Ollama
The SemanticGraph is a higher level abstraction built on top of the [[GraphStorage]]. It uses LLMs for consolidation of information. If you are looking for a more low level graph storage without any LLM/RAG features, you should use the [[GraphStorage]] directly.
The SemanticGraph is responsible for:
- keeping the embeddings up to date
- consolidating node descriptions using LLMs (see [[Summarization]])

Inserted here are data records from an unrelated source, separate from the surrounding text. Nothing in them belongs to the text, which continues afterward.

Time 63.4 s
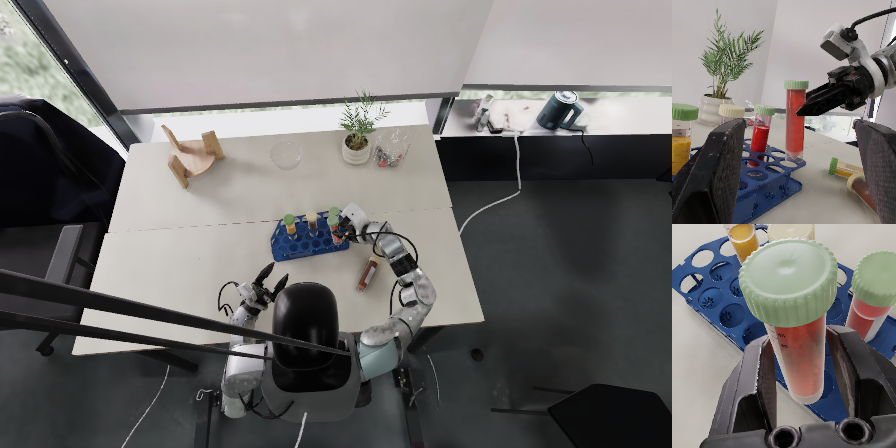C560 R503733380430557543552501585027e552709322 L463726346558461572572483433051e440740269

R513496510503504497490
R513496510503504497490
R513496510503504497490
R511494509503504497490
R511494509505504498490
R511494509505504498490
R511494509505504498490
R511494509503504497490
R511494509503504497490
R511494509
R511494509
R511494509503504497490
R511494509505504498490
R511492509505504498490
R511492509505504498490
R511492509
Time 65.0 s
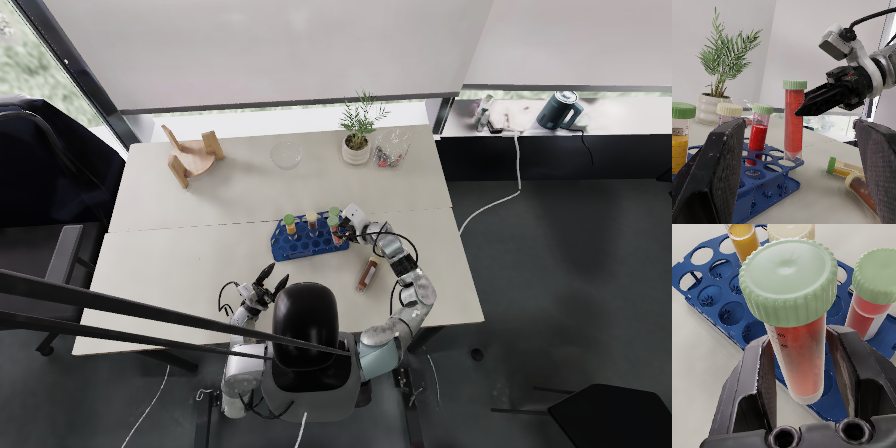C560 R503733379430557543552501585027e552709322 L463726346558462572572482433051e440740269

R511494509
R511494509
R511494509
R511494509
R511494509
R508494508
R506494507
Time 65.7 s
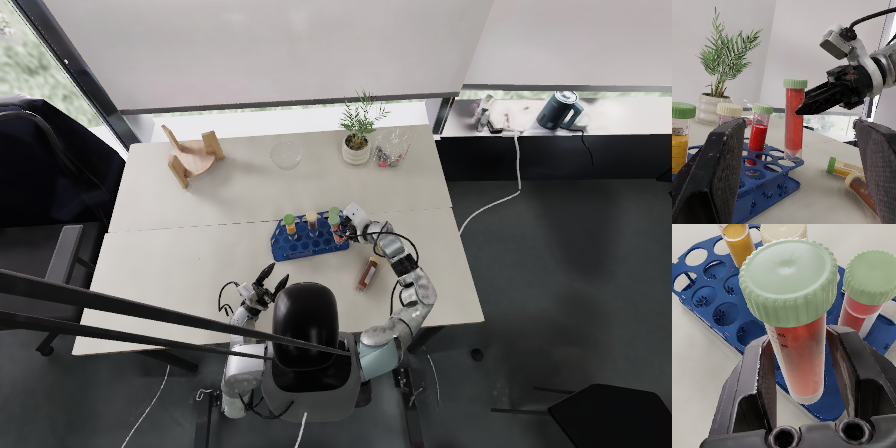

- store the graph topology
- perform similarity searches using embeddings.
Graph RAG consists really of just two key ingredients, graph extraction and graph management. The SemanticGraph if the graph management component. The [[GraphExtraction]] is the complementation to this, responsible for extracting nodes and edges from text.

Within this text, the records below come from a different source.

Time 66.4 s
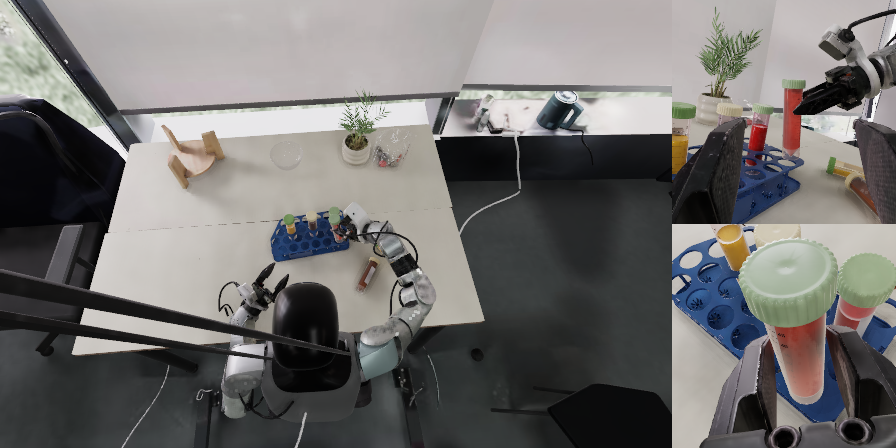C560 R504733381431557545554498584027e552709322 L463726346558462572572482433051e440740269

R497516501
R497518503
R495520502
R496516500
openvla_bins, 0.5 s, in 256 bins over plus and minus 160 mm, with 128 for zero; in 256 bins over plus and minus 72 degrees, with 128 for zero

In theory one could have a single storage or service for graph RAG. Something like Kuzu can indeed do vector, chunks and all. In the case of Kuzu there is a limitation in that it does not support embeddings of edges. This limits the types of graph RAG queries but that would still allow for a lot of graph RAG use cases. Same for Falkor and Neo4j, maybe in the future an all-in-one solution can be implemented in a separate package.
The naming of the CRUD methods in the SemanticGraph are deliberately different from the underlying [[GraphStorage]]. For example, tThe store uses upsert_node while the semantica graph uses embed_node. This is to emphasize the difference in functionality. The SemanticGraph does not just store the node, it also creates/updates the embedding and consolidates the description using LLMs.
Uniqueness
Strictly speaking the id is the primary key for nodes and edges in the graph. However, the id in Knwl is not a random thing (say uuid) but rather a deterministic identifier based on the content of the node/edge. This means that if you try to add the same node/edge twice, it will not create a duplicate, but rather update the existing one. This is important for deduplication and consolidation of information.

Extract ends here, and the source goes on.